Linux-x86_64 Error: 2: No such file or directory

Additional information: 7

 

The error is caused by a bug already reported by Oracle in the MOS Note (Doc ID 2806178.1)

 

In order to fix the issue, execute the following commands:

 

# Turn everything off.

dbshut $ORACLE_HOME

 

cd $ORACLE_HOME/rdbms/lib

make -f ins_rdbms.mk opc_on

 

# Turn everything on.

dbstart $ORACLE_HOME

 

I executed the Data Pump import job again and everything is working fine now:

 

This way, we can import data directly from an AWS S3 bucket. Data Pump is only one of the options we have for interacting with external data. DBMS_CLOUD also provides functions able to copy data and create external tables. For example.

 

Copying data from S3 and insert it in an Oracle Database table:

BEGIN

   DBMS_CLOUD.COPY_DATA(

       table_name => 'myTable',

       credential_name => 'imp_user',

       file_uri_list => ' https://vnadatapump.s3.us-west-2.amazonaws.com/data.txt',

       format => json_object('delimiter' value ',')

   );

END;

/

 

Or Creating and external table using data from a S3 bucket:

SQL> BEGIN

     DBMS_CLOUD.CREATE_EXTERNAL_TABLE(

         table_name       => 'myexternal',

         credential_name => 'imp_user',

         file_uri_list   => ' https://vnadatapump.s3.us-west-2.amazonaws.com/data.csv',

         column_list     => 'id NUMBER, descruption VARCHAR2(40)',

         format           => json_object('delimiter' value ',')

     );

END;

/

 

Summary

  • DBMS_CLOUD is a powerful tool for interacting with Cloud Storage resources.

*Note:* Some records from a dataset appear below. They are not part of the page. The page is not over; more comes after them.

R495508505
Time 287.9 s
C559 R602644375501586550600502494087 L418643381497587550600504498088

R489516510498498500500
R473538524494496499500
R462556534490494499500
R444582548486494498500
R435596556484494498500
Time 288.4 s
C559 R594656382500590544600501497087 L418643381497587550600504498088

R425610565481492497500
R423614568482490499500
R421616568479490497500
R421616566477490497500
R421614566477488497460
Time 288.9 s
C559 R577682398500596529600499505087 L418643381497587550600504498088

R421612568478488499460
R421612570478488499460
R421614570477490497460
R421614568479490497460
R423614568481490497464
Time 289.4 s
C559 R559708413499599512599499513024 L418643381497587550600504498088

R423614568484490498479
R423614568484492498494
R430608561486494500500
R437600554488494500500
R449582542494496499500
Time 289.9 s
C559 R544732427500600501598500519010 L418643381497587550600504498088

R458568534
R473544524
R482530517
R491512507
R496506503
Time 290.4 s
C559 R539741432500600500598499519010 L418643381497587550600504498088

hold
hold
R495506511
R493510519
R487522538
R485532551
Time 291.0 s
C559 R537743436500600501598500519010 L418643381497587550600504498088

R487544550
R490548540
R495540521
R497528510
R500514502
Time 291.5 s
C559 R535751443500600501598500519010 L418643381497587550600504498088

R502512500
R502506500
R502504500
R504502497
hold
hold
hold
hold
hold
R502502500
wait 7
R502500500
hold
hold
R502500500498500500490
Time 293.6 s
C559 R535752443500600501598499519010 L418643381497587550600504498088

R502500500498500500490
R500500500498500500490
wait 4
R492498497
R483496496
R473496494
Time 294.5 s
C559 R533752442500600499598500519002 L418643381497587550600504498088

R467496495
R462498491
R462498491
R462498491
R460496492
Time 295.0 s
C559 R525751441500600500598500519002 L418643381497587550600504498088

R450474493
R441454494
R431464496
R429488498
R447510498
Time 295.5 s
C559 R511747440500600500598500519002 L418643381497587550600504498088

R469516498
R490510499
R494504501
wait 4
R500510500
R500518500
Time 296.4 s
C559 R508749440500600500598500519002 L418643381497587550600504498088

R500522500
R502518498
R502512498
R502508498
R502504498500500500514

Complete all the steps described in the MOS Doc ID 2748362.1 for a proper configuration.
  • Remember that direct Data Pump Imports are available from any Cloud provider (Oracle, AWS, Azure, etc.), but direct Exports are available only to OCI Storage Buckets (for now).
  • The instructions in this article are assuming you have all the necessary network and security settings to access your cloud provider from the database server.
  • The bug found during the process is affecting Oracle 21.3 and Oracle 21.4 release updates. The described workaround is necessary for these versions.